От своей матери Неймы Наджмуддин он слышал много историй о Пророке{70}, и если в её версию вкрадывались неточности, он не хотел даже знать, каковы они. «Каков человек! — думал он. — Какой ангел не пожелает разговаривать с ним?» Иногда, тем не менее, он ловил себя в процессе возникновения богохульных мыслей; например, когда он ложился спать в своей постели в резиденции Мхатра и его думы дрейфовали без усердного контроля рассудка, засыпающее воображение начинало сравнивать его состояние с таковым Пророка в те времена, когда тот, осиротевший и лишившийся поддержки, успешно взялся за работу управляющим делами богатой вдовы Хадиджи{71}, после чего ещё и женился на ней.
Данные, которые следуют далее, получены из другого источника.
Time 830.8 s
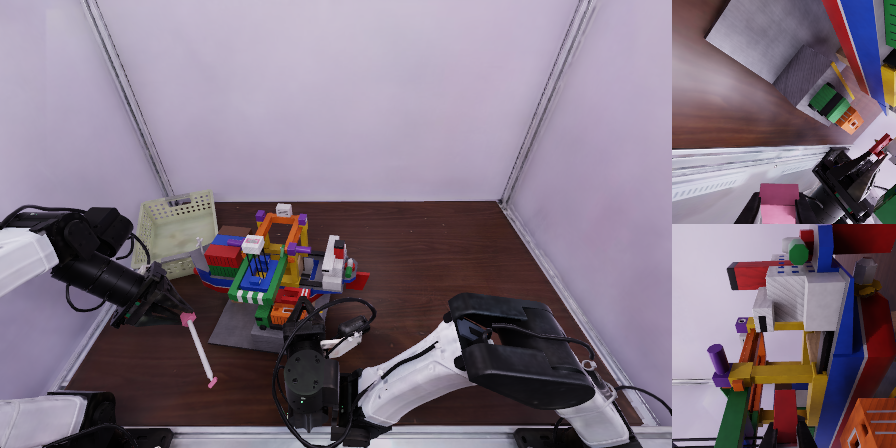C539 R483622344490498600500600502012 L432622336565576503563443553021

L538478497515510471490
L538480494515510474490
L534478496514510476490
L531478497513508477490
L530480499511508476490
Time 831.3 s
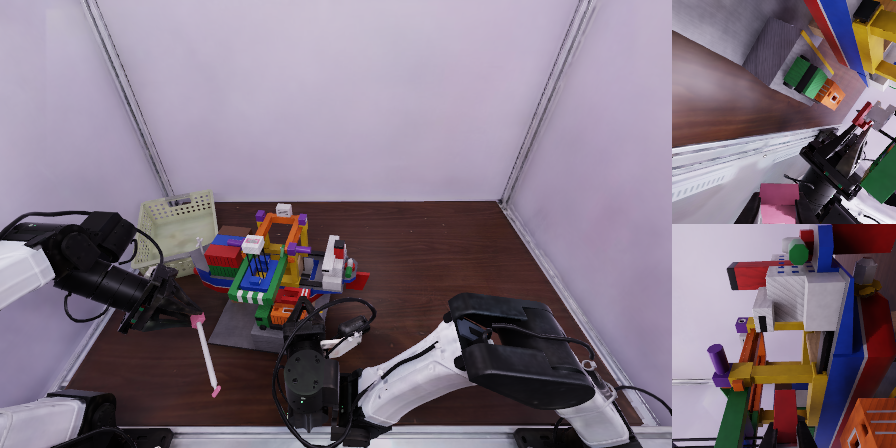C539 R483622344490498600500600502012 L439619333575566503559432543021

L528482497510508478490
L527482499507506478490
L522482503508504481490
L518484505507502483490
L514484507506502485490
Скользя по просторам сна, он видел себя сидящим на усыпанном розами помосте и застенчиво улыбающимся под сарипаллу[30], которой скромно прикрывал лицо, пристально разглядывая в лежащем на коленях зеркальце черты своего нового мужа, Бабасахиба Мхатра, любовно приближающегося к нему, чтобы отодвинуть ткань. Этот сон о свадьбе с Бабасахибом заставлял его просыпаться в горячем румянце стыда, после чего он всерьёз обеспокоился порочным складом своего ума, который производил такие ужасные видения.

вернуться

28

Футт, капут — оба этих рифмующихся слова (первое — хинди, второе — немецкое) обозначают завершение чего-либо.

вернуться

29

Бап-ре-бап (хинди) — междометие, буквально значащее примерно «отец отцов» («Батюшки!», «Отцы родные!»). Вольный перевод — «о боже!», «господи!», «силы небесные!» и т. п.

вернуться

30

Сарипаллу (хинди) — сари со свободно свисающим концом, которым женщины-мусульманки обычно прикрывают лицо.